画像: PGAツアー「バルスパー選手権」に出場するマイケル・ビサッキ(写真はGettyImages)

PGAツアー「バルスパー選手権」に出場するマイケル・ビサッキ(写真はGettyImages)

その後、ゴルフ推薦でフロリダ中央大学に進学したが、家計を助けるために1年で退学。「西フロリダ・プロゴルフツアー」というミニツアーに年間で35〜40試合出場し、現在までのところ37勝を挙げている。だから27歳にして、フロリダ・ミニツアー界のレジェンドと呼ばれているのだ。
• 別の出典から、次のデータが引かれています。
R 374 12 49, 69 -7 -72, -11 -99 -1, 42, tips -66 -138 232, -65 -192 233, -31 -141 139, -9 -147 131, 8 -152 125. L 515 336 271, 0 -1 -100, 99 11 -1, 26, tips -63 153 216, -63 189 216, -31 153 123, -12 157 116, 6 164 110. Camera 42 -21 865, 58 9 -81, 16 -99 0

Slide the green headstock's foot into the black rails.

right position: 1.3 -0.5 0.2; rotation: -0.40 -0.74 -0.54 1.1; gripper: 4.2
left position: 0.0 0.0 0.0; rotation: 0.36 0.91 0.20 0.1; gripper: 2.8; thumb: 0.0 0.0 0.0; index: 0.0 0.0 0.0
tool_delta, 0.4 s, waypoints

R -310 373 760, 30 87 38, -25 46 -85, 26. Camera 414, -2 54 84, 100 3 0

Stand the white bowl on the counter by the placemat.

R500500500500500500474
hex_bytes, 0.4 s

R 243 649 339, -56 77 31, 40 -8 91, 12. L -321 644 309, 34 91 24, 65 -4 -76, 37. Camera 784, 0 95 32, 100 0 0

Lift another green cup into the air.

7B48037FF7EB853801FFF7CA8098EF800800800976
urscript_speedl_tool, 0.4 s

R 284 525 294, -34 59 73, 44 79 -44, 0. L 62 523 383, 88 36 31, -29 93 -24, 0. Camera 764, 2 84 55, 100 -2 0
ただしレジェンドとはいえ、ミニツアーの稼ぎはたかが知れている。試合によって異なるが、優勝賞金で5000ドル(約50万円)ならビッグイベントの部類に入る。だからどんなに勝っても、練習代や生活費などを支払えば、あっという間になくなってしまう。ミニツアーは通常、無料でエントリーできる試合もあるが、中には400〜600ドル(5万円前後)を支払わなければいけないものもあり、この手の試合で3試合も予選落ちすると、1500ドル(約16万円)の損失となる。ミニツアー転戦時の経費も抑えなければやりくりできず、ビサッキは2010年モデルのホンダアコードで、今も転戦しているのだという。
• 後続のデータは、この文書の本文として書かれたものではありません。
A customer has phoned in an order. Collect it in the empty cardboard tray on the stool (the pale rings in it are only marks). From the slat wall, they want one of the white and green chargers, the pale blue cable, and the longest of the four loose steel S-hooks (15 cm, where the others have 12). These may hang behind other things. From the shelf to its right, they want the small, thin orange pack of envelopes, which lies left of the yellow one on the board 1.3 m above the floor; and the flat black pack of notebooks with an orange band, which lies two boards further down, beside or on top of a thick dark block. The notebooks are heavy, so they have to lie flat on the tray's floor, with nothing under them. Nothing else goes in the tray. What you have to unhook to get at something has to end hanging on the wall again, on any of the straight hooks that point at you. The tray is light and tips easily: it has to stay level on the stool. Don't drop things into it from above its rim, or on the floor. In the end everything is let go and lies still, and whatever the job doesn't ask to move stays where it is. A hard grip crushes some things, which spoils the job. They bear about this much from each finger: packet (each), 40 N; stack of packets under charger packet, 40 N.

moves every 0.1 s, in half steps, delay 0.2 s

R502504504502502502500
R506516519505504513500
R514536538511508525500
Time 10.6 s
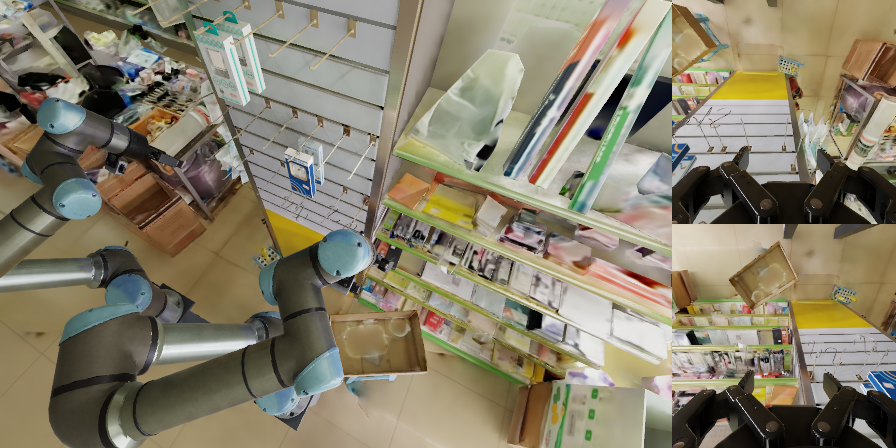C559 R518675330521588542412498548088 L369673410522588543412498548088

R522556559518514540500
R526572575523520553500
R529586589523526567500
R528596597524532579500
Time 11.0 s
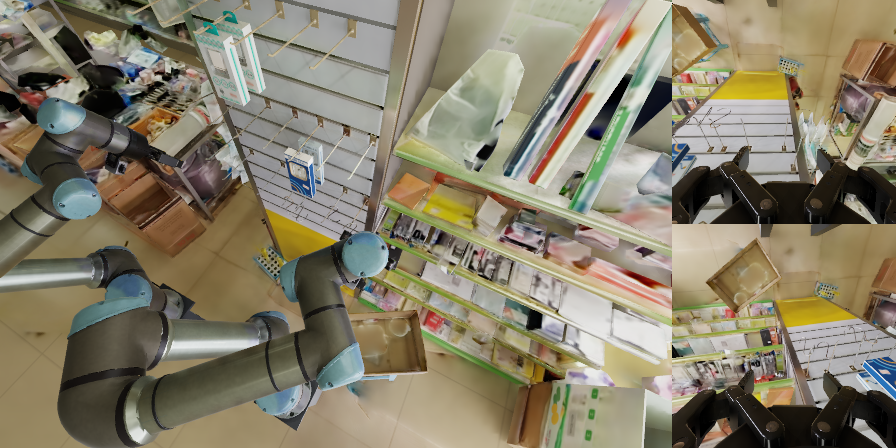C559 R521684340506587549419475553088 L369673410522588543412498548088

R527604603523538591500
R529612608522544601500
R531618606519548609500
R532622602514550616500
「2015年に購入した時、すでに走行距離は32000キロだった。その後の6年間で17万キロは乗ってるね。2018年のミニツアーで68000ドル(約740万円)を稼いだのが最高で、2018年のコーンフェリーツアー(PGAツアーの下部ツアー)の試合に出た時には27位タイに入り、約50万円を稼げたのはよかった。でも、コーンフェリーツアーの予選会や、もう少し賞金額の高い他のエリアで開催されているミニツアーに出るには、もっとお金がかかるんだ。地元フロリダのミニツアーに出るよりも経費がかかるからね」

そんな彼にとって、世界最高峰のPGAツアーの予選会に出場し、通過すること自体が大冒険。予選会を突破し、本戦出場が叶った時には、両親とともに大泣きして喜んだと言う。そして現在、初日を終えて3オーバーの129位と、予選通過が厳しい位置にいるが、彼のコメントに悲壮感はない。

「すごく楽しかった!信じられないような経験をしているよ。たくさんの人たちが応援してくれているし、すごく幸せだ。ただ目の前の1打に集中し、できるだけいいスコアで回ろうと思った。今回の経験は、今後の人生にすごく役立つと思う」

ミニツアーのいち選手のインスタのフォロワーが、4万人もいるのは珍しいことだが、彼の苦労話や生活ぶりに皆が共感し、つい応援したくなるような要素が彼にはある。最近「プレーヤー・インパクト・プログラム」という、SNSなどでゴルフファンに影響を与えたり、ツアーの盛り上げに貢献する選手たちにボーナスを支払うというプログラムが話題となっているが、ビサッキもこの新プログラムにおいては、今の時点で他のPGAツアー選手たちに負けていないかもしれない。